Note: Due to physical device limitations, we have not validated large-scale real-device training. We recommend cloud phones for large-scale experiments, as the interaction protocol is identical.

3. Convert Checkpoint to HuggingFace Format

After training, the saved checkpoint is in FSDP format. Use scripts/model_merger.py to convert it to a standard HuggingFace model:

python scripts/model_merger.py merge \
    --backend fsdp \
    --local_dir gigpo_maiui2b_exp1/global_step_15/actor \
    --target_dir gigpo_maiui2b_exp1/global_step_15/hf

4. Visualize Episode Trajectories

Training episodes are automatically saved to the episode/ directory.

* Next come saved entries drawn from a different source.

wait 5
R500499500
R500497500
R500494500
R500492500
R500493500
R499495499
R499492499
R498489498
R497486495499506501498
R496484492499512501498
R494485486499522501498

You can replay and inspect any rollout trajectory with:

python scripts/episode_visualizer.py --episode_dir episode/<your_episode>

🧩 How to Add a New Environment

Want to scale on cloud phones, or add a completely new environment? Cloud phones follow the same protocol as real-device training — the difference is only that phones are hosted remotely.

You can implement a new environment by referencing the existing implementations:

  • MobileWorld: agent_system/environments/env_package/mobileworld/
  • RealDevice: agent_system/environments/env_package/realdevice/

Each environment package implements a standard interface for:

  • Resetting the environment and returning the initial observation
  • Executing an action and returning the next observation + reward signal
  • Termination / episode end detection

This modular design also means you can train GUI-Spec models other than MAI-UI and GUI-Owl — including general VLMs from the Qwen3-VL series — by implementing the appropriate model adapter alongside the environment.

📈 Experimental Results

We release ClawGUI-2B, a GUI agent trained using the ClawGUI-RL framework with the GiGPO algorithm, based on MAI-UI-2B as the base model.

MobileWorld Benchmark Results

Category Model MobileWorld SR (GUI-Only)
Agentic Framework Claude-4.5-Sonnet + UI-Ins-7B 47.8
Gemini-3-Pro + UI-Ins-7B 55.6
GPT-5 + UI-Ins-7B 54.0
End-to-End Model GUI-Owl-7B 7.7
GUI-Owl-32B 8.5
UI-Venus-7B 8.5
UI-Venus-72B 16.4
Qwen3-VL-8B 9.4
Qwen3-VL-32B 11.9
Qwen3-VL-235B-A22B 12.8
Doubao-1.5-UI-TARS 26.3
MAI-UI-2B (baseline) 11.1
MAI-UI-8B 19.7
Ours ClawGUI-2B [GRPO] 14.5
ClawGUI-2B [GiGPO] 17.1

📄 License

This project is licensed under the Apache License 2.0.